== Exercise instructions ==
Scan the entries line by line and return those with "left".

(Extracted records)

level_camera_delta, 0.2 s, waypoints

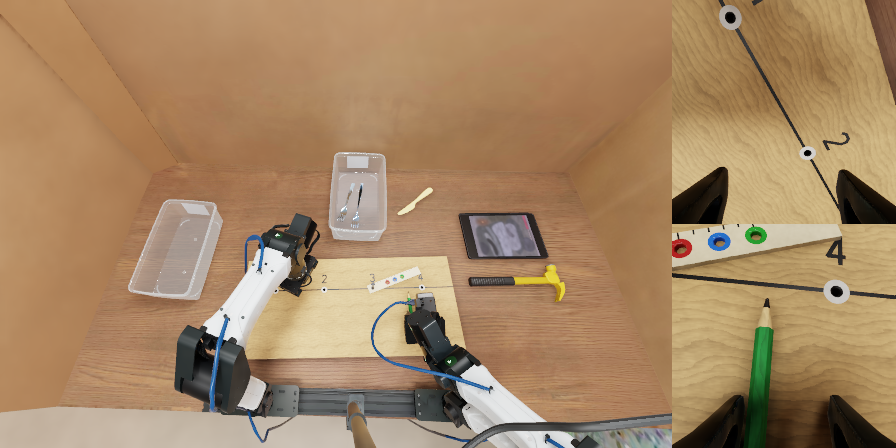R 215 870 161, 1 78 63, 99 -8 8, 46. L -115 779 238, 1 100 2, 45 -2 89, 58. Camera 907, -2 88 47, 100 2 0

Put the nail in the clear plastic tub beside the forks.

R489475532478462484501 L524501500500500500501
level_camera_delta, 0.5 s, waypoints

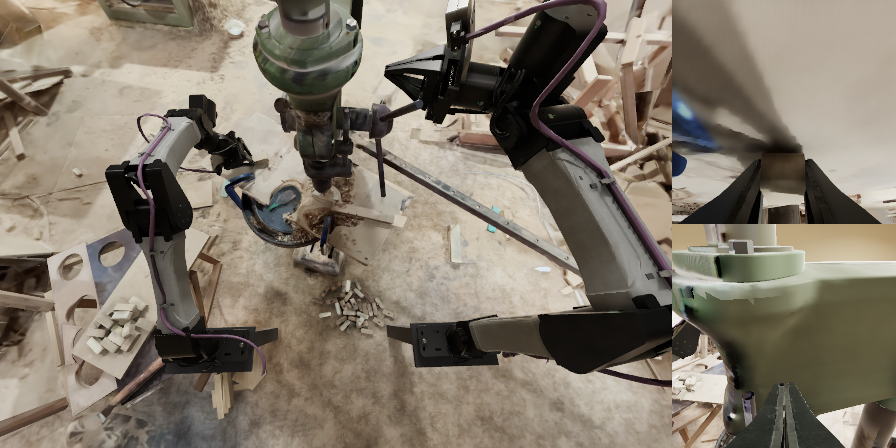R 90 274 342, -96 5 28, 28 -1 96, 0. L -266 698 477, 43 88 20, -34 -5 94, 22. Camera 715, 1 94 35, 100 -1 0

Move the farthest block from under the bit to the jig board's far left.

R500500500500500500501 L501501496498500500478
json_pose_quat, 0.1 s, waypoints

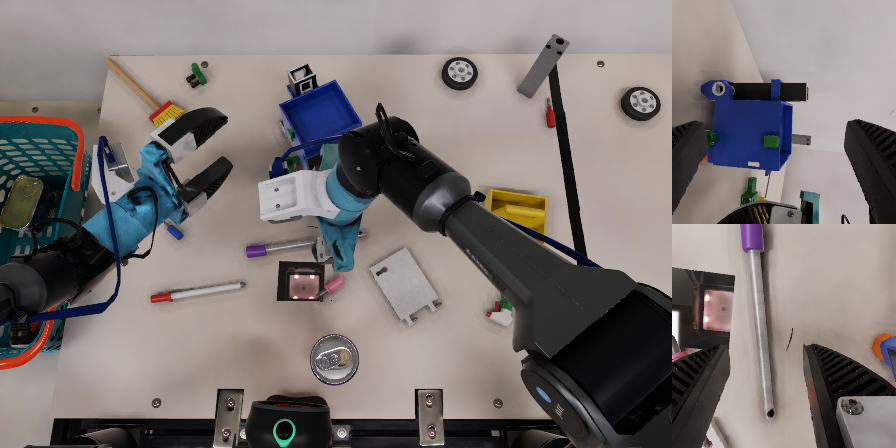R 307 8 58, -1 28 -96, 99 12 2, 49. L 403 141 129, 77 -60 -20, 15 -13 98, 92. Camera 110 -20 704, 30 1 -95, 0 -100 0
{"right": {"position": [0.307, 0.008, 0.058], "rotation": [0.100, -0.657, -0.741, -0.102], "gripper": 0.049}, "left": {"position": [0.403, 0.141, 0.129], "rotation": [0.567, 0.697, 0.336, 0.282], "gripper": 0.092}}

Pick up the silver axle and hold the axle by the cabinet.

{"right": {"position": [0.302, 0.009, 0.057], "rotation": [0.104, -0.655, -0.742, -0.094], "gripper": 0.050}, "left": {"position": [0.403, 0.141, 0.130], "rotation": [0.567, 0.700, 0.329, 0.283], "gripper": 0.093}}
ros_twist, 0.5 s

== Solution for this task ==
Move the farthest block from under the bit to the jig board's far left.
{"right": {"position": [0.307, 0.008, 0.058], "rotation": [0.100, -0.657, -0.741, -0.102], "gripper": 0.049}, "left": {"position": [0.403, 0.141, 0.129], "rotation": [0.567, 0.697, 0.336, 0.282], "gripper": 0.092}}
{"right": {"position": [0.302, 0.009, 0.057], "rotation": [0.104, -0.655, -0.742, -0.094], "gripper": 0.050}, "left": {"position": [0.403, 0.141, 0.130], "rotation": [0.567, 0.700, 0.329, 0.283], "gripper": 0.093}}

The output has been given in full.